Note that as well as affecting the PyPI page, the length of the long_description also affects the size of the PyPI metadata, which in turn affects the performance of the XMLRPC and JSON APIs.

ghost commented 9 years ago

Original comment by fdrake (Bitbucket: fdrake, GitHub: fdrake):


Excellent point, Wichert! Also avoids having to touch anything else.

+1

ghost commented 9 years ago

Original comment by wichert (Bitbucket: wichert, GitHub: wichert):


I suspect the issue at hand here is not really the content of the setuptools PyPI page itself (although including the entire release history is a bit much), but rather that all the links on that page are added to the simple index page, which makes that a very large (1.3Mb) download.

Since setuptools is hosted on pypi itself isn't the simplest solution here to change the URL hosting more for setuptools to "Do not extract URLs from the long description field - only use URLs explicitly specified below and files uploaded to PyPI (this is preferred))"?

ghost commented 9 years ago

Original comment by fdrake (Bitbucket: fdrake, GitHub: fdrake):


Many projects include the changelog in the long_description, too; there are many common patterns, so it's not clear there's one fit for all.

For long-lived projects, keeping it all in long_description is clearly problematic. Moving a complete changelog to a file in the release and providing the high points for recent releases in the long_description may be a good tradeoff. I know I appreciate being able to find information on the most important changes to a package quickly (by browsing PyPI); I would be surprised if I were the only one.

ghost commented 9 years ago

Original comment by Piotr_Dobrogost (Bitbucket: Piotr_Dobrogost, GitHub: Unknown):


Link to the original post on distutils-sig mailing list where this was raised – https://mail.python.org/pipermail/distutils-sig/2014-October/025021.html

ghost commented 9 years ago

Original comment by pmoore (Bitbucket: pmoore, GitHub: pmoore):


Actually, why not simply stop adding the changelog to long_description at all?

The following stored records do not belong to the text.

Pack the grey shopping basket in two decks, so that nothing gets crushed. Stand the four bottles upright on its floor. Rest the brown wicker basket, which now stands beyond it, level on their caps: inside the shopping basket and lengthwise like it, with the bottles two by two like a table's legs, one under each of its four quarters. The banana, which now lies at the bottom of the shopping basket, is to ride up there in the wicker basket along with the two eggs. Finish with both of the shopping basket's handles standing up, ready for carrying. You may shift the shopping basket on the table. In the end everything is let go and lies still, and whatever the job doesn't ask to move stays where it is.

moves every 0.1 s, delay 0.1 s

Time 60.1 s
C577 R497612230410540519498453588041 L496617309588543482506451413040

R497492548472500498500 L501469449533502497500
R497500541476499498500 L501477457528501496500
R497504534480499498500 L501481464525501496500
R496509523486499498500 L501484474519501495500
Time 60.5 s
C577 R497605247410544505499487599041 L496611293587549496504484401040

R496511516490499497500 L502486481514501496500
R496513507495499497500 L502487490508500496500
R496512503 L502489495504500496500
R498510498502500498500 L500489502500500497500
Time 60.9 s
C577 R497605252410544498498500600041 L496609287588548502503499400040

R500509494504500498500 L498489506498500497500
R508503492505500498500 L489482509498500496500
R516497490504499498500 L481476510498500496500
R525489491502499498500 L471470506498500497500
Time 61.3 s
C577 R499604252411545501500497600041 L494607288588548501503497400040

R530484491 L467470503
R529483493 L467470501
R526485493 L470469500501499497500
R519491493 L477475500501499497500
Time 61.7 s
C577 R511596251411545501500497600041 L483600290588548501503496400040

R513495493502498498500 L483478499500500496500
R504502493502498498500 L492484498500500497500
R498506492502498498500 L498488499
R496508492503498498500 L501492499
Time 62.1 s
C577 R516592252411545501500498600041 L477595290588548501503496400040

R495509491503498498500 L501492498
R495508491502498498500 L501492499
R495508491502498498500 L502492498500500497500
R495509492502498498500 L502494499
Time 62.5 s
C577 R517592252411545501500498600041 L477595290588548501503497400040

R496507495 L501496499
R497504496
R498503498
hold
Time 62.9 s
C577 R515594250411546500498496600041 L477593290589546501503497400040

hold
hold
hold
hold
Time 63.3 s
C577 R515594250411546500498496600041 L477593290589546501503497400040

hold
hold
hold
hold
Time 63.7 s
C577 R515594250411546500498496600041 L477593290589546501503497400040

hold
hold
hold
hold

If people want to find it, it's in the sources, and that's what most other projects do.

That's an easy PR (unless you want the resulting unneeded code like _linkify removing as well, which I'm willing to do but less sure I'll get right :-)) so if you're happy with that, I'll submit it.

ghost commented 9 years ago

Original comment by jaraco (Bitbucket: jaraco, GitHub: jaraco):


I've been thinking about doing something like this for some time. The question is - how to do it? Where to draw the line? How to implement a link to a changelog which is current for that release?

Paul, if you take a look at the before_upload hook in the release.py module, you'll see where _linkify is called to add links to the changelog. It would be possible to customize that behavior to trim the changelog to a reasonable length.

Alternatively, you suggest having a link to the changelog. That could be generated in setup.py. The problem becomes twofold - retaining hyperlinks to relevant issues and only displaying changes for the indicated version. The latter is less important than the former. Perhaps you might consider writing a heroku app that renders the changelog for a particular version. Or create a publisher routine that renders the changelog and uploads it to a known location. Or maybe there's a way to have the changelog published as part of the documentation.

Of course, we don't have to implement this in a way that's sustainable. We can instead just truncate the changelog, such that older entries are suppressed unless you do some archeology in the repo, and then revisit this issue periodically.

I'm open to suggestions and glad to help review changes.